Mechanisms of benefit
- Statins competitively inhibit HMG-CoA reductase that is the rate-limiting enzyme of cholesterol synthesis and hence reduce intracellular cholesterol levels, subsequently, leading to increased clearance of serum LDL.[10] [5]
- Direct evidence of statin-based cholesterol lowering effect on atherosclerosis was presented in the ASTEROID trial, which demonstrated reduction in LDL-C with accompanied significant increase in HDL-C and subsequently resulting in the regression of atheroma in patients with coronary artery disease.[11]
- It has been postulated that statins have anti-inflammatory and anti-thrombotic effects.[12] [13] [14] [15]
- Non-lipid related properties of statins might be modulated by interference with isoprenoid synthesis or specific actions of some statins that block cell adhesion receptors and subsequently help to prevent atherosclerosis via:[16]
- improving endothelial function,
- modulate inflammatory responses,
- maintain plaque stability and prevent thrombus formation,
- increase nitric oxide bioavailability.
- The non-lipid properties of statins have shown to provide myocardial protection and hence lower the risk of procedural myocardial injury in elective coronary intervention. Such short-term myocardial protection is achieved by pre-treatment with atorvastatin 40mg/day for 7 days.[17]
- Long-term statin therapy have shown to reduce major cardiovascular events such as MI, stroke, and risk of revascularization in patients with different serum cholesterol levels.[3] [9] [18]
- Population-based cohort analysis, reported in patients with atherosclerosis, the use of statins have been associated with a reduction in the risk of subsequent sepsis.[19]
Indications
- In all patients with coronary artery disease, statins are indicated both for primary and secondary prevention, irrespective of the serum cholesterol concentrations, owing to its property of reducing over-all cardiovascular mortality.[3][5][9][18]
- In patients with stable angina, pre-treatment with atorvastatin was associated with the reduction of procedural myocardial injury, as assessed by biochemical markers.[17]

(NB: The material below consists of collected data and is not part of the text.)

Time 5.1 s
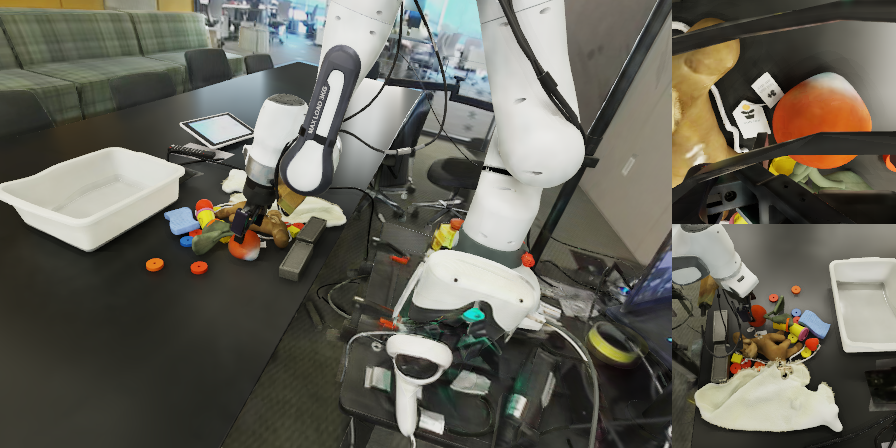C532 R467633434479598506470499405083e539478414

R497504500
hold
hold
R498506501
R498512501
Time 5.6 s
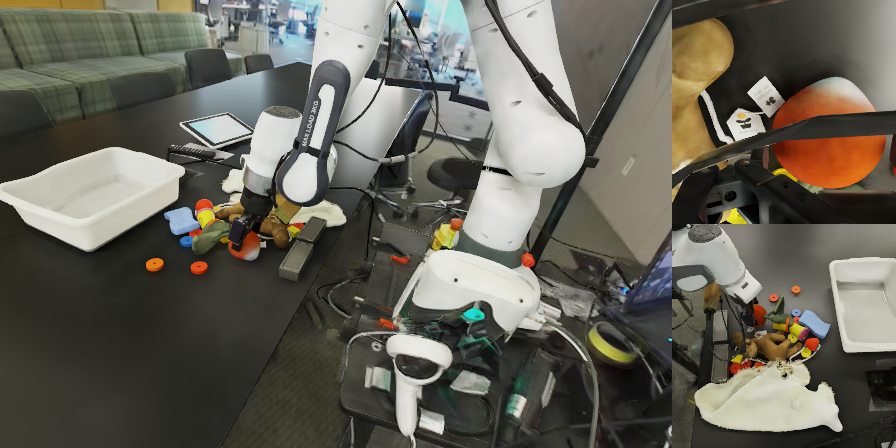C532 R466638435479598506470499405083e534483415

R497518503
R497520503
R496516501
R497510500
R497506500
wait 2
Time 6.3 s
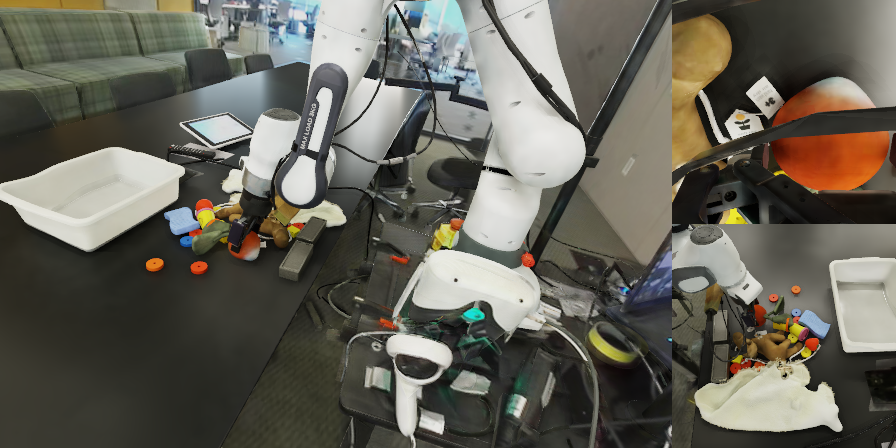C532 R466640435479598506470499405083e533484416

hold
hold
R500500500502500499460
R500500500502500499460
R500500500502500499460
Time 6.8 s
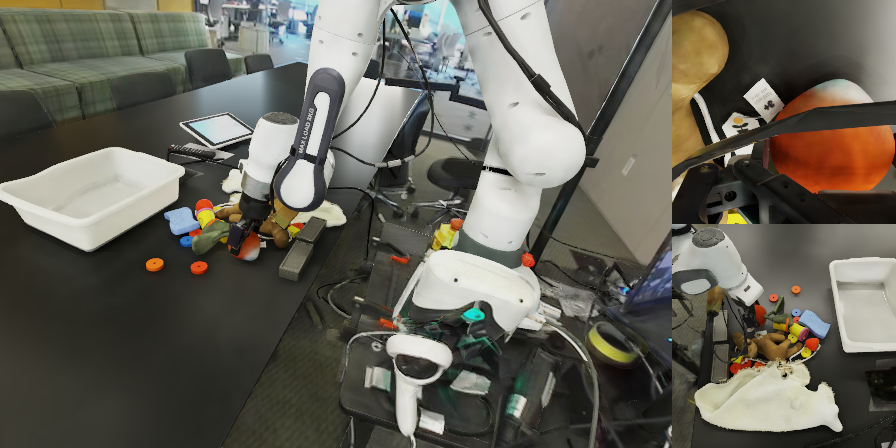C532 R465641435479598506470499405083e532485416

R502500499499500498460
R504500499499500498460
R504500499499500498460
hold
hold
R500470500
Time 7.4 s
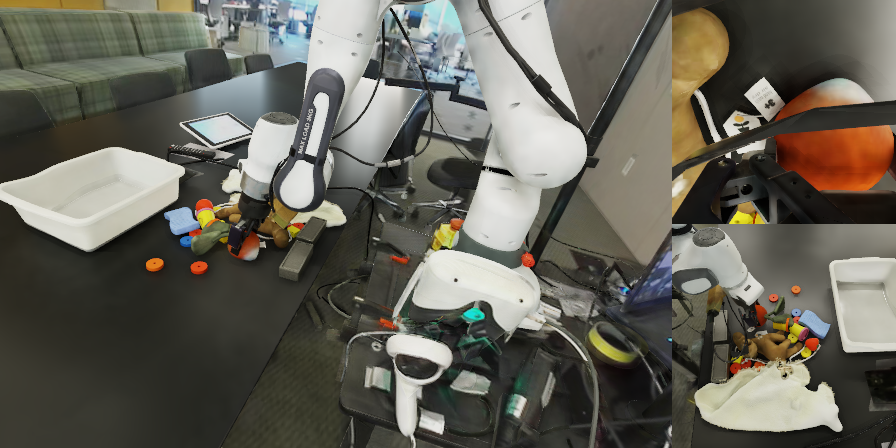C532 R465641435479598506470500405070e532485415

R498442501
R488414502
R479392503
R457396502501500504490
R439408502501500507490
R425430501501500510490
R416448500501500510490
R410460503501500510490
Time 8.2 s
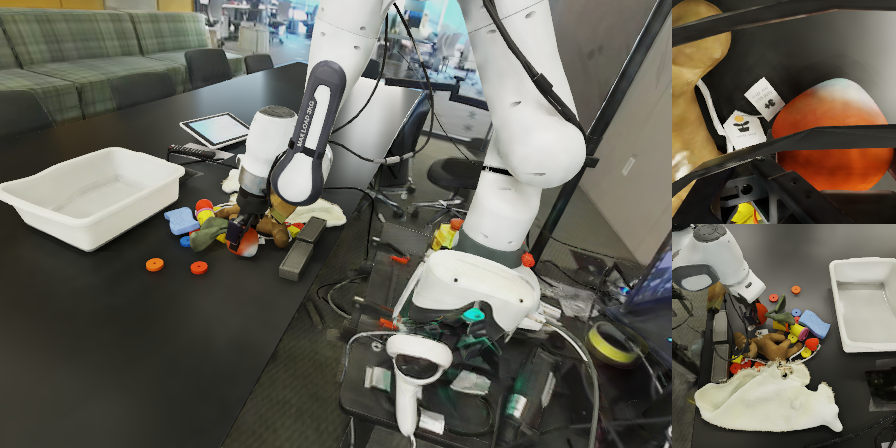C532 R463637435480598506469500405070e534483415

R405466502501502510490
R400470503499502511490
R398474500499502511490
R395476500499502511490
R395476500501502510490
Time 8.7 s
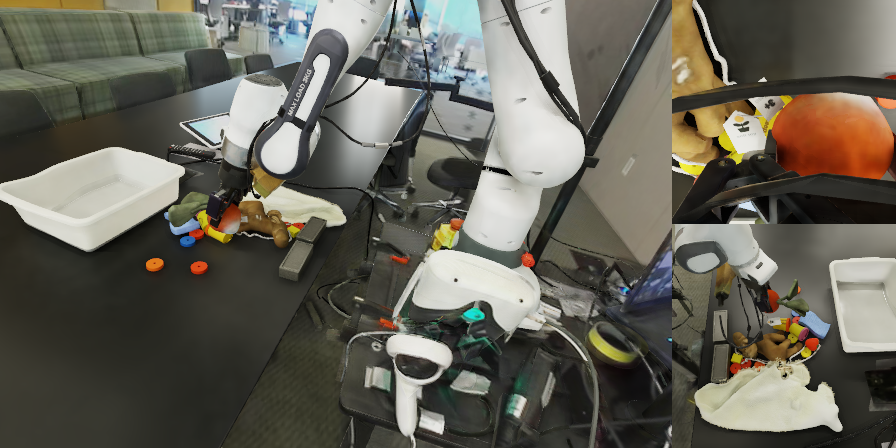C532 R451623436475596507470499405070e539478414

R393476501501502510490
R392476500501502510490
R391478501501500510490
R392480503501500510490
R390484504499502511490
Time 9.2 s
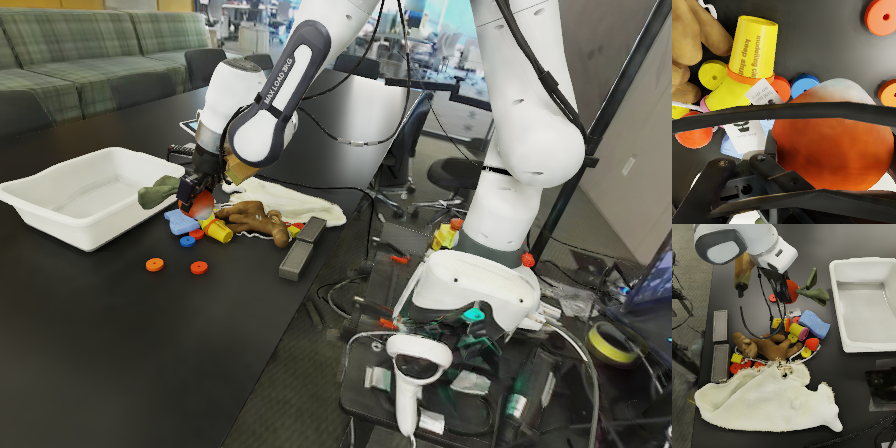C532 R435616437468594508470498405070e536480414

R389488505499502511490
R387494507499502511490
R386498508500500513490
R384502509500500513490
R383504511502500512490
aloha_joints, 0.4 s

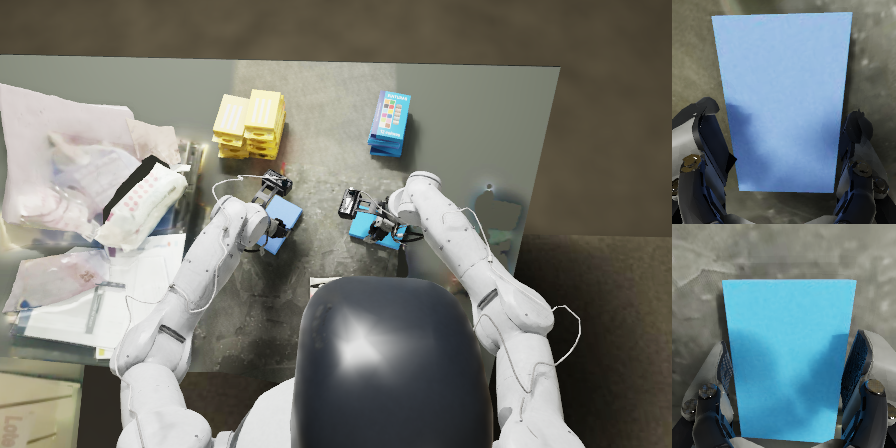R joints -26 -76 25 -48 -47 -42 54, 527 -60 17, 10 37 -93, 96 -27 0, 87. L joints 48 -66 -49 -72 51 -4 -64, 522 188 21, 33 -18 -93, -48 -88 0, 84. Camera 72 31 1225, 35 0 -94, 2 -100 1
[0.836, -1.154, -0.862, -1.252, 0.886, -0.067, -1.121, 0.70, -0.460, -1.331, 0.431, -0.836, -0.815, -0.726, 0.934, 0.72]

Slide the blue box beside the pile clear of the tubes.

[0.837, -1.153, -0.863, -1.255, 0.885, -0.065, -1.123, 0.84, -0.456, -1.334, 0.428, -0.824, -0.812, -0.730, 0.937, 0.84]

- Two randomized placebo-controlled trials reported that the use of simvastatin 40 mg/day and atorvastatin 10 mg/day provided similar primary protection against major cardiovascular events in diabetic patients without high LDL-cholesterol.[18][20]
- Statin therapy in diabetics with vascular disease and in the elderly have demonstrated beneficial effects.[9][20][21][22]
- In patients with low HDL and high triglycerides, as an adjunctive to statin therapy, fibrates or niacin may be used.
- Fibrates are also beneficial in patients with diabetes or metabolic syndrome X.
Contra-indications
All statins are contra-indicated in pregnancy and breastfeeding. Use of statin during early pregnancy has been associated to cause congenital anomalies in the fetus.
Drug interactions
Concomitant use of fibrate, antibiotics (such as clarithromycins and erythromycins), anti-fungals (such as ketaconazole and itraconazole with any of the statins, increase the risk of myopathy and rhabdomyolysis.[23]
Dosage
In patients with stable angina, an intensive lipid-lowering therapy with atorvastatin 80mg/day has shown to provide significant clinical benefit and improve prognosis.[8]
Adverse effects
- Rhabdomyolysis.[23]
- In patients undergoing coronary bypass surgery, peri-operative statin withdrawal have been associated with increased frequency of cardiac events.[24]
Supportive trial data
- In the Scandinavian Simvastatin Survival Study (4S) that assessed the effect of simvastatin on mortality and morbidity, involved 4444 patients with coronary heart disease who were randomized to either simvastatin or placebo. The study reported that there was a 30% relative reduction in the risk of mortality from all cardiovascular causes with the use of simvastatin.[1]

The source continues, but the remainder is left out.